At least two basic approaches have been suggested, one in which the action is caused by magnetic torque of the magnetosomes on other cellular structures (like mechanosensitive transmembrane ion channels Kirschvink 1992), and an indirect one in which the strong magnetic field surrounding the magnetosome(s) alters magnetochemical reactions (e.g. Fundamentally, the rotation or translation of a magnetic particle must be able somehow to affect the electrical field across a sensory nerve membrane and thereby influence the production of action potentials that are the common currency of all neural activity. It is therefore not surprising that various physiological arrangements of single-domain biogenic magnetite have been suggested as a basis for geomagnetic field sensitivity in animals ( Gould et al. In contrast, the densely interacting crystals of biogenic magnetite in chiton teeth were found to be too weakly and randomly magnetized to serve as a compass ( Kirschvink & Lowenstam 1979), as are the large, detrital grains of titanomagnetite sometimes found in the vestibular organs of elasmobranch fish ( Vilches-Troya et al.
#FREEDOM PLANET TORQUE HERE WE GO FREE#
Clean-laboratory-based extraction studies, aided by superconducting magnetometry, have identified strings of single-domain magnetite crystals similar to those in the magnetotactic bacteria in the frontal tissues of migratory fish, which are the most free of inorganic contamination (Walker et al. Despite advances in rock magnetic theory and electron microscopy, this basic observation has stood the test of time very well over the past 30 years ( Kopp & Kirschvink 2008). 2006), allowing their vector magnetic moments to sum linearly, increasing the cellular magnetic moment ( Frankel et al. The typical bacterial geometry is to string the membrane-bound crystals (termed magnetosomes) together into linear chains ( Blakemore 1975), supported from magnetostatic collapse by intracellular cytoskeletal filaments ( Kobayashi et al. It quickly became apparent that natural selection for size, shape, chemistry, crystallographic orientation and several other properties of biological magnetite had converged on the same solutions for producing single-domain crystals in magnetotactic bacteria ( Kirschvink & Lowenstam 1979), confirming both the geophysical work and the role of the ferromagnetic materials in their magnetic response. Parallel but totally separate developments in the geophysical field of rock and mineral magnetism during the 1960s and 1970s gradually led to the understanding of the size, shape and chemical properties for magnetite that would produce the uniformly magnetized crystals (termed ‘single-domain’ particles) that were responsible for holding much of the stable, ancient magnetization in rocks ( Evans & McElhinny 1969 Butler & Banerjee 1975), providing the basis for determining the deep-time history of the geomagnetic field (the science of palaeomagnetism). 1979) and even protists ( Bazylinski et al. In the nearly 50 years since Lowenstam (1962) reported the presence of the ferromagnetic mineral magnetite (Fe 3O 4) as a hardening agent in the radular teeth of the Polyplacophoran molluscs (the chitons), and suggested it might possibly be used as a magnetic field sensor, it has been found as a matrix-mediated biological precipitate in a plethora of living organisms, including insects ( Gould et al.

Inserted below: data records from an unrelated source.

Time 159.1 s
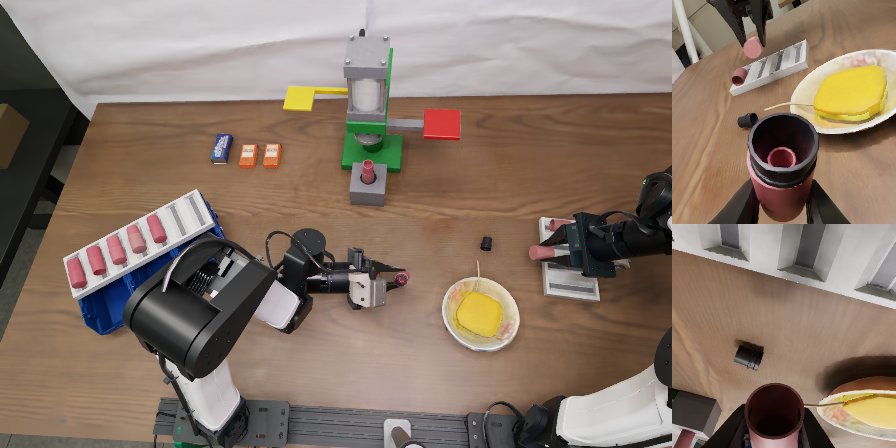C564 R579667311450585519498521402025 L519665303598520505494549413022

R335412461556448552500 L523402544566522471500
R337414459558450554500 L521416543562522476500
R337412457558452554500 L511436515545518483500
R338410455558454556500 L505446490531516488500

We find that the common assertion that a magnetoreceptor based on single-domain magnetite could not form the basis for an inclination compass does not always hold. Also, we provide a generic classification scheme of torque transducers in terms of axial or polar output, within which we discuss the results from behavioural experiments conducted under altered field conditions or with pulsed fields. On the other hand, torque-detector models that are based on magnetic multi-domain particles in the vestibular organs turn out to be ineffective. Models based on biogenic single-domain magnetite prove both effective and efficient, irrespective of whether the magnetic structure is coupled to mechanosensitive ion channels or to an indirect transduction pathway that exploits the strayfield produced by the magnetic structure at different field orientations. We analyse from first principles the conditions under which they are viable. Several models of such biological magnetic-torque transducers on the basis of magnetite have been proposed in the literature. Provided that magnetic particles have remanence or anisotropic magnetic susceptibility, an external magnetic field will exert a torque and may physically twist them. Although ferrimagnetic material appears suitable as a basis of magnetic field perception in animals, it is not known by which mechanism magnetic particles may transduce the magnetic field into a nerve signal.